ただ、税務に対応したとしても、遺留分はまた別の問題となります。

遺留分とは、民法で定められた相続人に対して最低限保証された遺産取得分です。

 

例えば、Aさんと配偶者と子供2人の4人家族の場合、Aさんが死亡したら、配偶者と2人の子が法定相続人となり

法定相続分は

・配偶者:1/2

・子2人:1/4ずつ

となります。

この場合の遺留分は法定相続分の1/2なので

・配偶者:1/4

・子2人;1/8ずつ

これが、各相続人が取得を主張できる最低限の権利となります。

 

自社株の評価が高額になるほど、遺留分を侵害する可能性が高くなり、後継者に株式の所有を集中させることができなくなれば、後継者以外の親族が議決権を持つことになりかねません。

 

そのような事態を予防するため、民法では「固定合意」「除外合意」という特例が設けられています。

 

固定合意とは、同族会社株式の価額を推定相続人(相続開始時に相続人となるであろう人)全員の合意時の評価額で固定して、遺留分対象の財産に含めることです。

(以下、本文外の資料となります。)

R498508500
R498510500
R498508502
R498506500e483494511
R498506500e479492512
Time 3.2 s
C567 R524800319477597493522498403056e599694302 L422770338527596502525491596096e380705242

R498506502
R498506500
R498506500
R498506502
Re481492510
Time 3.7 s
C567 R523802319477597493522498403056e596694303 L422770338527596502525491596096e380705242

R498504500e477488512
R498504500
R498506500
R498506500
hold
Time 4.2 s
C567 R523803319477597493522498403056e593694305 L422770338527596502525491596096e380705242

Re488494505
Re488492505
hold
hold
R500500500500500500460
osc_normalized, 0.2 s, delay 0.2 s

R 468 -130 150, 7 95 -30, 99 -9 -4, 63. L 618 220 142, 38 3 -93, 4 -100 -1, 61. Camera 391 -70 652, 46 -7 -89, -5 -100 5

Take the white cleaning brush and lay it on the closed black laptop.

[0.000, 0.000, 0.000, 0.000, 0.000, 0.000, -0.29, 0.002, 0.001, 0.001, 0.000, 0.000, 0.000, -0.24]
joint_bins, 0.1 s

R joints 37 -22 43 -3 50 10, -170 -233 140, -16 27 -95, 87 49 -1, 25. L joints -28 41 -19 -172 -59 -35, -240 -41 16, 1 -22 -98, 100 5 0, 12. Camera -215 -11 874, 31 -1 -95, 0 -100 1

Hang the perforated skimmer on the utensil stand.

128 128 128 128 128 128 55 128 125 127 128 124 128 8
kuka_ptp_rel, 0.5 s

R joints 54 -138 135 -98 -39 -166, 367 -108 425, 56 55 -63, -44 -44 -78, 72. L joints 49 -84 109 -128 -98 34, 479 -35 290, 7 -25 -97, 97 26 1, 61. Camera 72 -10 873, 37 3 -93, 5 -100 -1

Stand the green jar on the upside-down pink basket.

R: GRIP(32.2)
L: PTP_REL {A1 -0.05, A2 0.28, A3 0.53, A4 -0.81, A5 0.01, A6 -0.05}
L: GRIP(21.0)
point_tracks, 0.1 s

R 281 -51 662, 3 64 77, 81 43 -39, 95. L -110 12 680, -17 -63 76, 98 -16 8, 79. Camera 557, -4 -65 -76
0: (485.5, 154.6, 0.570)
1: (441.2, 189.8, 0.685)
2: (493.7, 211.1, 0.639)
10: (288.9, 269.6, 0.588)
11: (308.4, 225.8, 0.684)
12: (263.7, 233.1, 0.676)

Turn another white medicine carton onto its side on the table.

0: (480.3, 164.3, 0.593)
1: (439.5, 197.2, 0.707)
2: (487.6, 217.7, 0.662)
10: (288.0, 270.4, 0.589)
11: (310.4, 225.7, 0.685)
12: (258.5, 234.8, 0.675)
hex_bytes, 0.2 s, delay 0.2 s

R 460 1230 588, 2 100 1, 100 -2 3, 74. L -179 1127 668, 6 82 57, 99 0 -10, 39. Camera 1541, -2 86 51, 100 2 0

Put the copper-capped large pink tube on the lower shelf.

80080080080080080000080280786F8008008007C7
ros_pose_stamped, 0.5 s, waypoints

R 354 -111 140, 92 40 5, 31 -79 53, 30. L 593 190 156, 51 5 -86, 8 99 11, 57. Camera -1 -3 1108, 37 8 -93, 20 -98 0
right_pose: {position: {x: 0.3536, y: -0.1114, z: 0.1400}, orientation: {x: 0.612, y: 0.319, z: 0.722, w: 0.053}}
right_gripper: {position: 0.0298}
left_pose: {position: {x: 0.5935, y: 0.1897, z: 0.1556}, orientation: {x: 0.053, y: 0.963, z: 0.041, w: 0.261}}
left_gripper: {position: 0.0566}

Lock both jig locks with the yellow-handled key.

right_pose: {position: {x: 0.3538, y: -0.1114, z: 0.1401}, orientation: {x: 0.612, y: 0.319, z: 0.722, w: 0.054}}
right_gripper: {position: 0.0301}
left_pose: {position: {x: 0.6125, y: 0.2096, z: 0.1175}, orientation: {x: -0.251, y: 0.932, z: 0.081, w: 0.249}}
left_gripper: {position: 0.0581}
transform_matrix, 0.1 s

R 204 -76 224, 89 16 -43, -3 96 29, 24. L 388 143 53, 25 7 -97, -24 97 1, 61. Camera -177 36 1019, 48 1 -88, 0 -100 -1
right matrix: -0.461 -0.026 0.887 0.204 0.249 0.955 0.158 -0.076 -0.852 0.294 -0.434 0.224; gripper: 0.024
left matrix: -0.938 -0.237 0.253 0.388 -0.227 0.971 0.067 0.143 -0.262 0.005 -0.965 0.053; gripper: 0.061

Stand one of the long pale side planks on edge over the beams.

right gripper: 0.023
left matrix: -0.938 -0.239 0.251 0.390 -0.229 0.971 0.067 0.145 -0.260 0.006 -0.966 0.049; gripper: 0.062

株式の評価額を固定することにより、相続開始時までに株式の価値が上昇しても、後継者以外の遺留分の額が増大することはなく、後継者は企業価値が上がることを気にせず経営に専念することができます。

 

除外合意とは、遺留分対象の財産から除外することに推定相続人全員が合意することです。
除外合意をすることによって、当該株式等は遺留分算定基礎算定財産に算入されず、遺留分侵害額請求の対象にもなりません。

 

相続時に親族間で紛糾しないように、できるだけ早いうちに対策を講じておくようにしましょう。